# Integration

• Nov 15th 2013, 05:10 AM
Darrylcwc
Integration
• Nov 15th 2013, 06:00 AM
SlipEternal
Re: Integration
\begin{align*}\log(e^{2t}+5) & = \log \left[ 5 \left( \dfrac{ e^{2t} }{5} + 1 \right) \right] \\ & = \log(5) + \log\left( \dfrac{ e^{2t} }{5} + 1 \right)\end{align*}

So, $\int_2^x \log(e^{2t}+5)dt = (x-2)\log(5) + \int_2^x \left( \sum_{n\ge 1} (-1)^{n+1}\dfrac{e^{2nt}}{n5^n} \right)dt$

Note: I replaced $\log\left(\dfrac{e^{2t}}{5}+1\right)$ with its power series. The radius of convergence of the power series is $\left| \dfrac{e^{2t} }{5} \right| < 1$, but over the complex numbers, it can be analytically extended uniquely to the original function.

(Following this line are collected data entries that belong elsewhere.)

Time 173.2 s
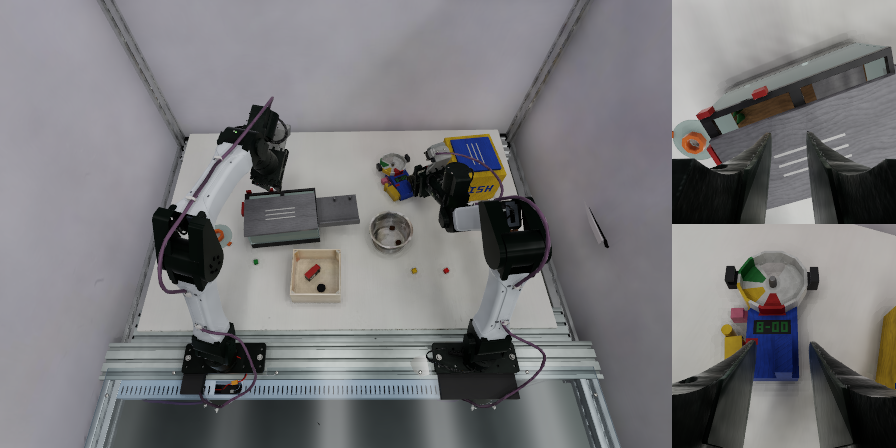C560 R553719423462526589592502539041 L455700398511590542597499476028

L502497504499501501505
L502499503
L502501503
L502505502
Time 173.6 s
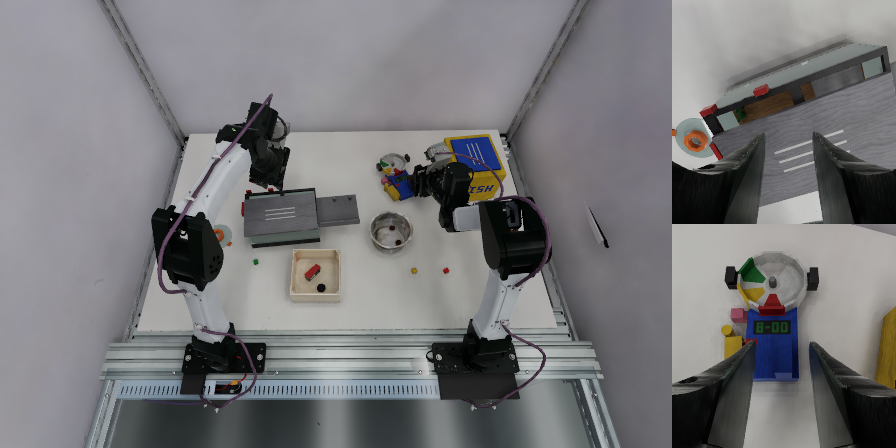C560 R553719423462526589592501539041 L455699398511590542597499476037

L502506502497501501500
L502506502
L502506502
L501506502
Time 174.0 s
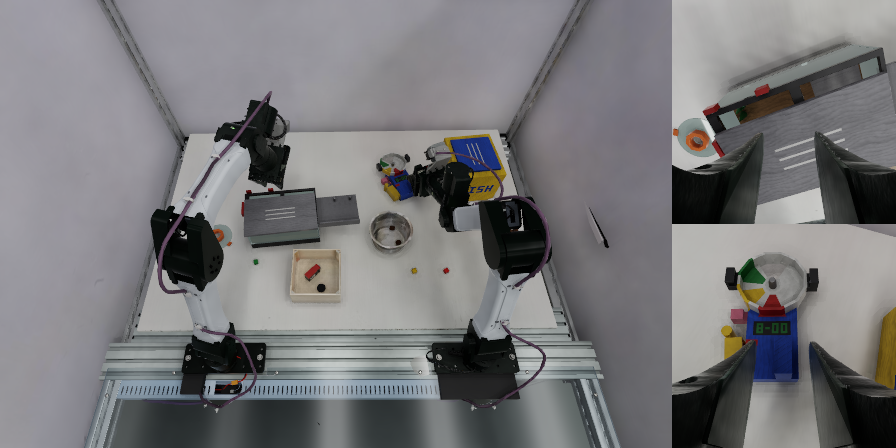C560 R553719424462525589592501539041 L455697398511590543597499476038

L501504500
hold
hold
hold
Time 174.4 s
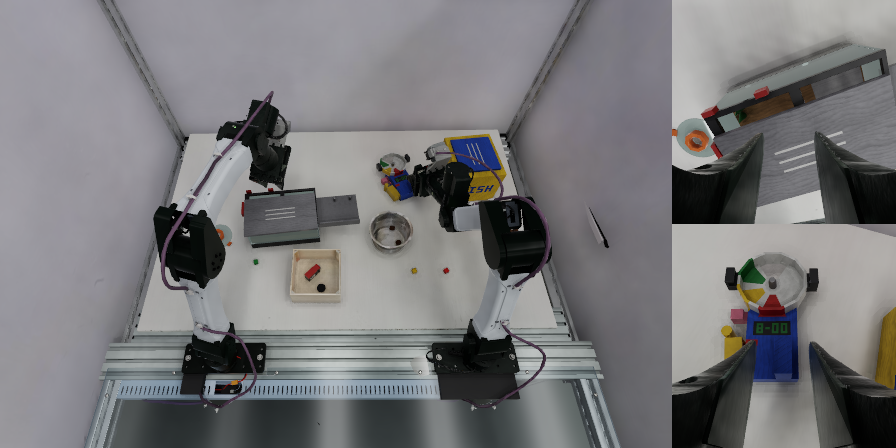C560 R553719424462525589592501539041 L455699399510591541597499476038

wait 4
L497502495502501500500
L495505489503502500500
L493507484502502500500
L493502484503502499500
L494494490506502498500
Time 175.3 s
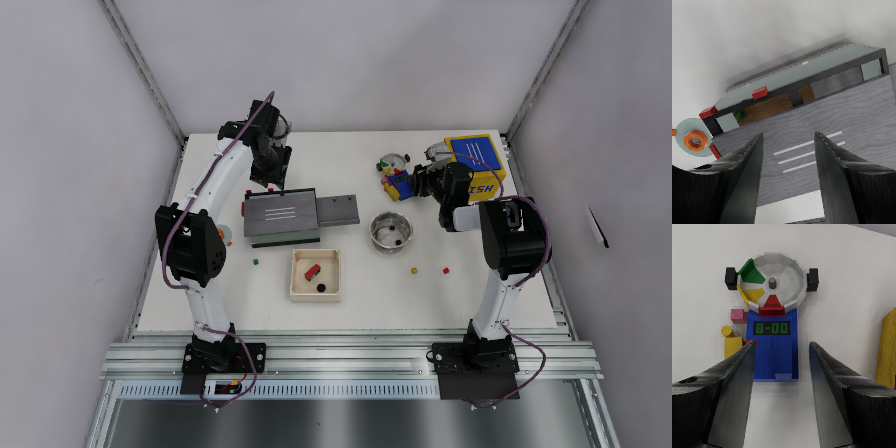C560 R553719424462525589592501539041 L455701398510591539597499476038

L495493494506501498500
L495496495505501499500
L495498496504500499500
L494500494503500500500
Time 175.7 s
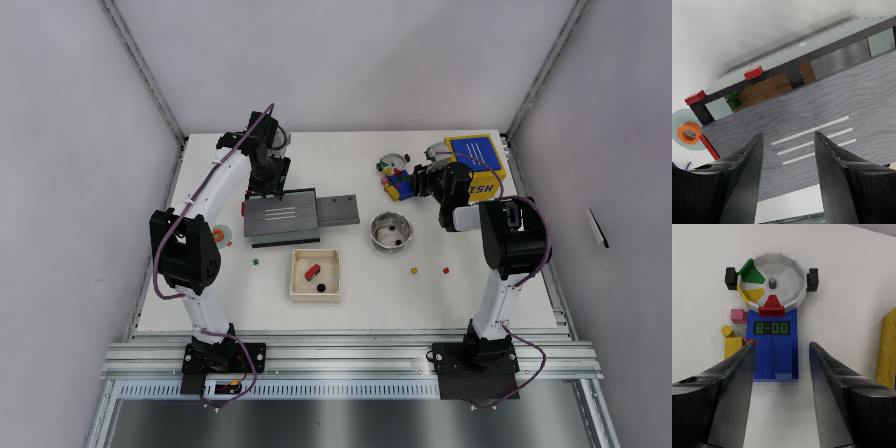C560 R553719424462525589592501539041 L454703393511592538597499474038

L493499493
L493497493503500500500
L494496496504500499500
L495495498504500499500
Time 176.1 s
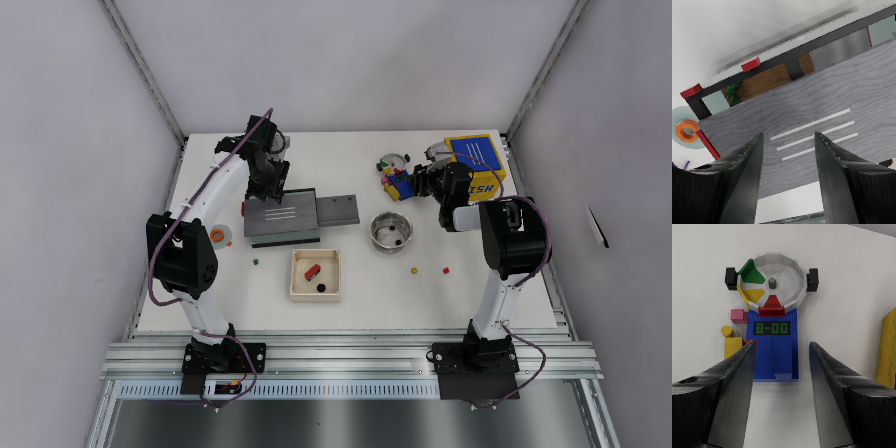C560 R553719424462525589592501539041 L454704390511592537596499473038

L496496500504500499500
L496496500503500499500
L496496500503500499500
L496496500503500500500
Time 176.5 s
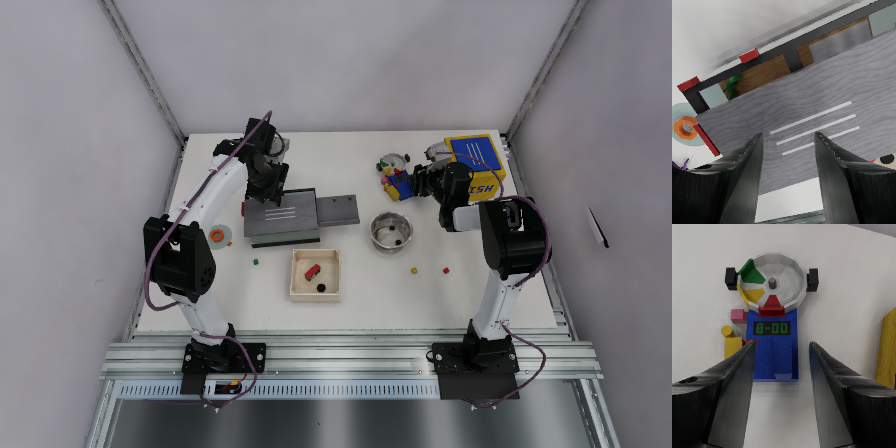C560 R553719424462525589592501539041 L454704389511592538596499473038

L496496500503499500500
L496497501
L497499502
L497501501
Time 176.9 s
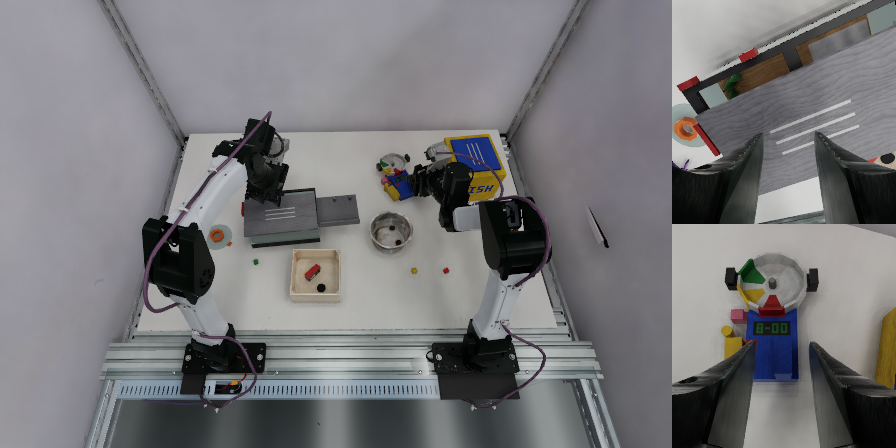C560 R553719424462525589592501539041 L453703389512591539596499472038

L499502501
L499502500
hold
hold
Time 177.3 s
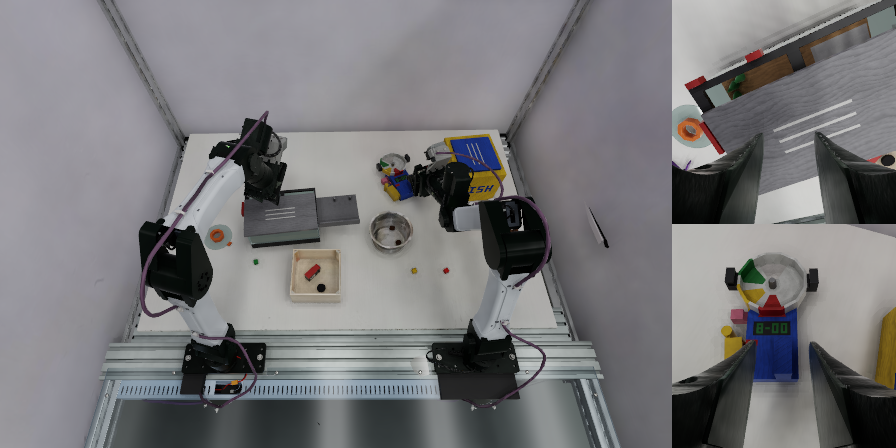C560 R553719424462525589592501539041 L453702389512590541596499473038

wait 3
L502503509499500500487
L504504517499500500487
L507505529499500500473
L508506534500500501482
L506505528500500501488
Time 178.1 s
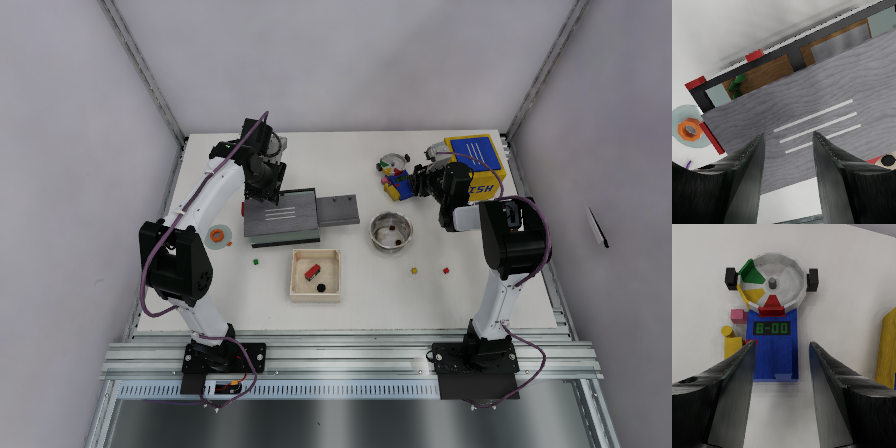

Similarly, once you integrate, the radius of convergence of the series you obtain will also only be finite, but can also be analytically extended (uniquely) over the complex numbers to an expression containing the dilogarithm function (the polylogarithm function where $n=2$).
• Nov 16th 2013, 02:37 AM
Darrylcwc
Re: Integration
Could you break down how you arrived at the 3rd line of reasoning from the second?
• Nov 16th 2013, 05:30 AM
SlipEternal
Re: Integration
Quote:

Originally Posted by Darrylcwc
Could you break down how you arrived at the 3rd line of reasoning from the second?

The paragraph directly below the third line explains in a lot of detail precisely how I got from the second line to the third line. Which part is confusing you?
• Nov 16th 2013, 06:29 AM
Darrylcwc
Re: Integration
I think I got it.